Nanno Bolt : Oui, j’étais curieux de savoir si les remèdes prescrits pendant le Moyen Âge avaient encore une valeur et une utilité thérapeutique à notre époque. La traduction néerlandaise du manuscrit De natura rerum de 1270 décrit l’usage supposé de trente-deux plantes médicinales. Dans le livre, il est montré que la plupart des plantes avec leurs applications comme décrit dans le manuscrit, ont des qualités thérapeutiques toujours reconnues dans notre siècle. Par exemple pour la plante fenouil (Fœniculum) les revendications thérapeutiques étaient : diurétique, bon pour digestion et la rate, calcul rénal, ophtalmie et contre la flatulence. À notre époque, le fenouil est toujours en usage comme diurétique, bon pour la digestion et contre la flatulence.

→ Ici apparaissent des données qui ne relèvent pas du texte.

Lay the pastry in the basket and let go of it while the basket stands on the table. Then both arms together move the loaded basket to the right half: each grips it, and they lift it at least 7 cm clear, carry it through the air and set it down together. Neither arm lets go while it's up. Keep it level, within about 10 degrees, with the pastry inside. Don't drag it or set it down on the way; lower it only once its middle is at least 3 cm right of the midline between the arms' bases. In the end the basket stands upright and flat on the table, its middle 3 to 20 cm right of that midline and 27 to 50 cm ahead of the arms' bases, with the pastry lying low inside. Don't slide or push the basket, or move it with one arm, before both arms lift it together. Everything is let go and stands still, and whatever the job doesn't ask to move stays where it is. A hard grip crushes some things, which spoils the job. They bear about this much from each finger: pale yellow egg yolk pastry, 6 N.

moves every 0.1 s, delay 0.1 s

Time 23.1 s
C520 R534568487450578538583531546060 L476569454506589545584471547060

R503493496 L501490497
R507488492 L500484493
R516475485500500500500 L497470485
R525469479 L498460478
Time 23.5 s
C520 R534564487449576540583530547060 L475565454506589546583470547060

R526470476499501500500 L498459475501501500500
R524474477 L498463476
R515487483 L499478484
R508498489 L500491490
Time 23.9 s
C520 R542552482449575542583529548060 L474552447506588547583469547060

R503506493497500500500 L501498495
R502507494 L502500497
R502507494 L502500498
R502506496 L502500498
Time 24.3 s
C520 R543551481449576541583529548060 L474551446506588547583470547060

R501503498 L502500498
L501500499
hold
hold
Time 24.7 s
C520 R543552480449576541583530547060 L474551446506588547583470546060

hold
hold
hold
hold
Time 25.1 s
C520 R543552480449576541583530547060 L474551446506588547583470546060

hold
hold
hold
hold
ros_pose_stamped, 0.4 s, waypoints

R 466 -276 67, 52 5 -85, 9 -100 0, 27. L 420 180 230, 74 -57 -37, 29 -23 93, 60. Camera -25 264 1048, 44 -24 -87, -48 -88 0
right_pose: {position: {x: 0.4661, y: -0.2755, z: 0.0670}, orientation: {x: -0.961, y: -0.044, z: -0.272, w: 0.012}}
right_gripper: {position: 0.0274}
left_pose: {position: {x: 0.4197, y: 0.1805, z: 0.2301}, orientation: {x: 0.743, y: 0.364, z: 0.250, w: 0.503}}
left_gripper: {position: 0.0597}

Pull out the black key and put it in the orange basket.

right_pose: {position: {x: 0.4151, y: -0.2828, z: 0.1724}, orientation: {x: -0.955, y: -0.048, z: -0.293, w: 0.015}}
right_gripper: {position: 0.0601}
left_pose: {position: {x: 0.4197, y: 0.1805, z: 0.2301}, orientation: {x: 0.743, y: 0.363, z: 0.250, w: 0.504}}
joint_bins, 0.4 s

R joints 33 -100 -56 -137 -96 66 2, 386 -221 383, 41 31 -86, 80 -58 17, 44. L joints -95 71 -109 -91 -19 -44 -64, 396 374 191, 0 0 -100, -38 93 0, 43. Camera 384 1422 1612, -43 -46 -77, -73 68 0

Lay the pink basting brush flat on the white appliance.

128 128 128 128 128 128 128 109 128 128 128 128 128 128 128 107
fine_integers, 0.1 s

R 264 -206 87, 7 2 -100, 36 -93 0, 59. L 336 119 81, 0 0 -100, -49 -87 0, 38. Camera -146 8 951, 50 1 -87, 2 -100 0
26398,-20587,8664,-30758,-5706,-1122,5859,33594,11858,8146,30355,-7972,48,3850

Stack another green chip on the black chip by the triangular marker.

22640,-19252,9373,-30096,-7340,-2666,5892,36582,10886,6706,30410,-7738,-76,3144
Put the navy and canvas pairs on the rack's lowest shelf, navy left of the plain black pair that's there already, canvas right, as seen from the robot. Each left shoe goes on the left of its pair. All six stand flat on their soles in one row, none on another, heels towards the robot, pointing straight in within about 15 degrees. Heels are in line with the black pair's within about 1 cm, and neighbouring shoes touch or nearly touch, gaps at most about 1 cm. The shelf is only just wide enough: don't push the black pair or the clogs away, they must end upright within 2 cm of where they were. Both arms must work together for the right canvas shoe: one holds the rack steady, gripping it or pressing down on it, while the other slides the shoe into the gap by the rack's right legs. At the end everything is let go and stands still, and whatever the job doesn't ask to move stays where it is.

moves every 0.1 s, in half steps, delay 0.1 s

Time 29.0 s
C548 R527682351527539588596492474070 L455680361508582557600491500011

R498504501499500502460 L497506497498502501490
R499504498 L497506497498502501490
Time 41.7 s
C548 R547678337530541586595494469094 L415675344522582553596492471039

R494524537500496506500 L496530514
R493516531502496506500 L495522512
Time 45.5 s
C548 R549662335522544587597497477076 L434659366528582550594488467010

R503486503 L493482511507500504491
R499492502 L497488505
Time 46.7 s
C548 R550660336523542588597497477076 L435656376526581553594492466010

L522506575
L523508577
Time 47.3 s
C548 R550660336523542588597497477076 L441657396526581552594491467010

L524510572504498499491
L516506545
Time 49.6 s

Éditions La Compagnie Littéraire : Pour finir, un petit voyage dans le temps pour nos lecteurs : « Si vous aviez été apothicaire dans l’État bourguignon au bas Moyen Âge, comment auriez-vous mené votre carrière et dans quelle ville de préférence ?

Nanno Bolt : Je pense à Dijon comme apothicaire de la cour. Entre 1400 et 1600 les apothicaires tenaient leurs boutiques à des emplacements commercialement très attractifs : près des marchés hebdomadaires et des foires, près de la cour et à proximité de la bourgeoisie prospère et du clergé. À l’époque bourguignonne, le Duc et son Conseil étaient très ambulants et résidaient souvent à Lille, Arras, Bruges, Bruxelles, Malines et Dijon, accompagnés par une équipe médicale avec un médecin, un chirurgien, un barbier et un maître-apothicaire. La plupart des apothicaires ducaux travaillaient à temps partiel, souvent avec un collègue par roulement de trois mois, de telle façon qu’ils entretenaient leur expérience professionnelle dans leur pratique quotidienne. Dans les villes où le Duc de Bourgogne résidait, l’apothicaire de la cour achetait le matériel nécessaire chez les apothicaires et épiciers locaux. Ainsi, l’apothicaire de la cour avait l’occasion de rester au courant des derniers développements médicaux, de connaitre les lieux où les épices et les simples de la meilleure qualité étaient à vendre et de découvrir le monde au dehors de Dijon en même temps !

Propos recueillis par Monique Rault.